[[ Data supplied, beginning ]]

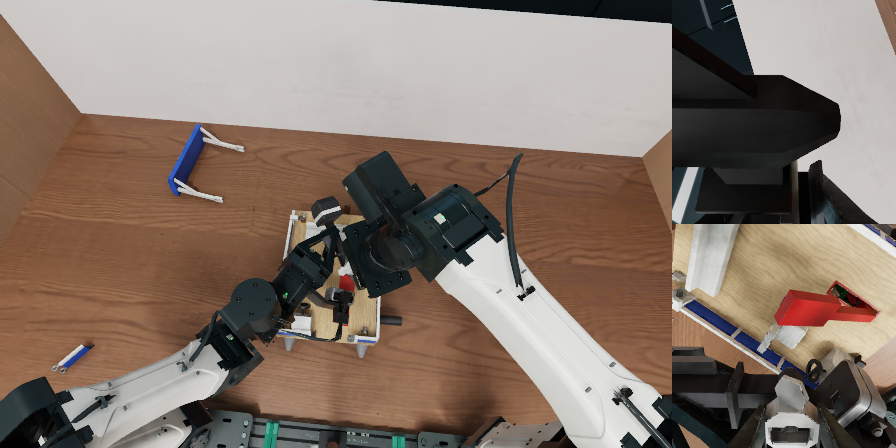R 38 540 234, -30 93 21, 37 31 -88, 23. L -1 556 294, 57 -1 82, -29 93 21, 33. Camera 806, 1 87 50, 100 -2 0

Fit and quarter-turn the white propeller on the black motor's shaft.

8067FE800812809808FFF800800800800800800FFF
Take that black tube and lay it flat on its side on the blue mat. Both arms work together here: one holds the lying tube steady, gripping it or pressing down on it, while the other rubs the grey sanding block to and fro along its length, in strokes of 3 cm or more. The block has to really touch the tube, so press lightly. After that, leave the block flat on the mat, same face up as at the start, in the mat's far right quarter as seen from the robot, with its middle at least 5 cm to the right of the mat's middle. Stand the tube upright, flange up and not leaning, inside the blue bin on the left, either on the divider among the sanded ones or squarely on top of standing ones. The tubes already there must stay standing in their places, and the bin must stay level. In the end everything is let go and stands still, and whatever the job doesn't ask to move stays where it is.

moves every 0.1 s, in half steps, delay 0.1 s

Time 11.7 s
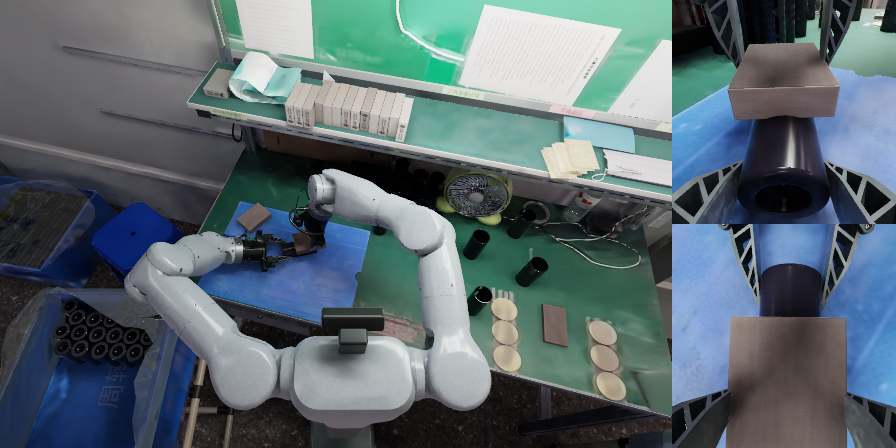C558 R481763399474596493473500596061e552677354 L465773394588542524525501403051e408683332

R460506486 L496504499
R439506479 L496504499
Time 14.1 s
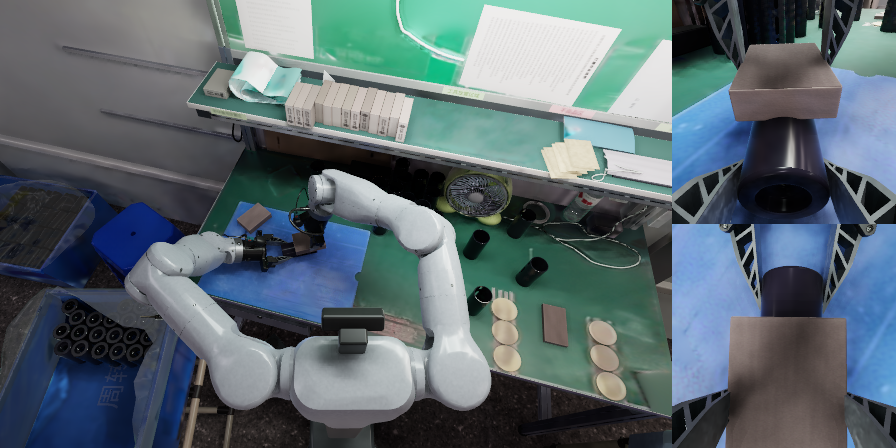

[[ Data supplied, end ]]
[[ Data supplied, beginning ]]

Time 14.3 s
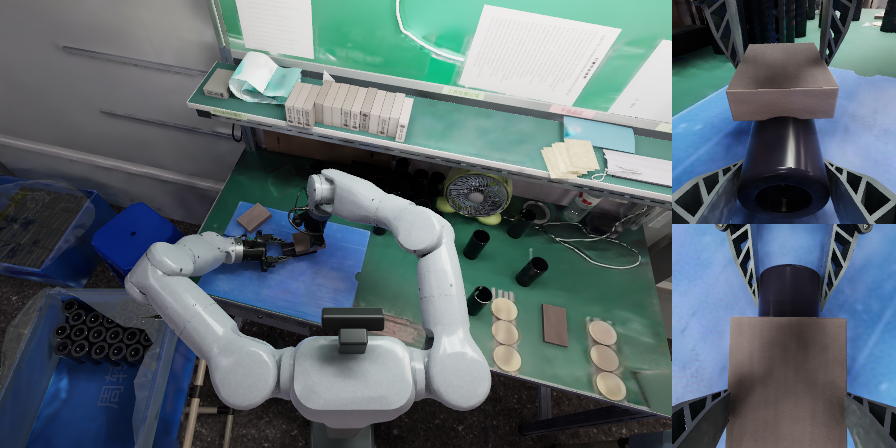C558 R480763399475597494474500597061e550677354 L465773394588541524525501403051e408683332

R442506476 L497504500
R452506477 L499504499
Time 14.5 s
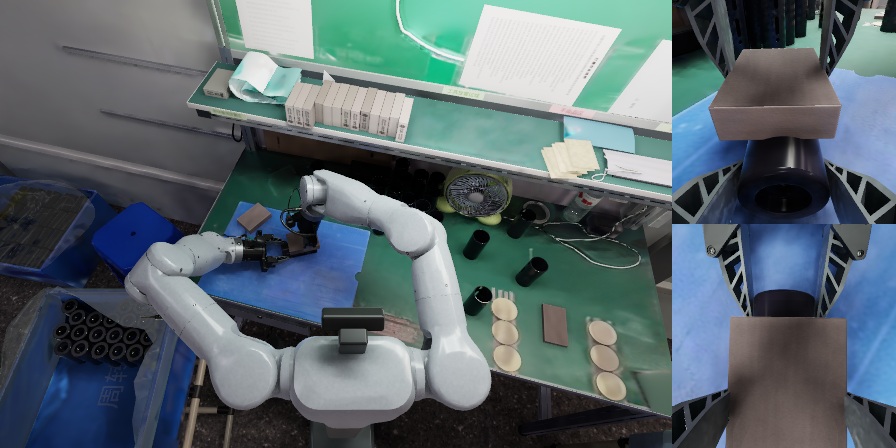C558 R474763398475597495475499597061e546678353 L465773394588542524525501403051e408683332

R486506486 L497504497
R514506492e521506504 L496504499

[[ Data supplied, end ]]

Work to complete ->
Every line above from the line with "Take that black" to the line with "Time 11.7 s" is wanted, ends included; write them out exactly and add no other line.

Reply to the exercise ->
Take that black tube and lay it flat on its side on the blue mat. Both arms work together here: one holds the lying tube steady, gripping it or pressing down on it, while the other rubs the grey sanding block to and fro along its length, in strokes of 3 cm or more. The block has to really touch the tube, so press lightly. After that, leave the block flat on the mat, same face up as at the start, in the mat's far right quarter as seen from the robot, with its middle at least 5 cm to the right of the mat's middle. Stand the tube upright, flange up and not leaning, inside the blue bin on the left, either on the divider among the sanded ones or squarely on top of standing ones. The tubes already there must stay standing in their places, and the bin must stay level. In the end everything is let go and stands still, and whatever the job doesn't ask to move stays where it is.

moves every 0.1 s, in half steps, delay 0.1 s

Time 11.7 s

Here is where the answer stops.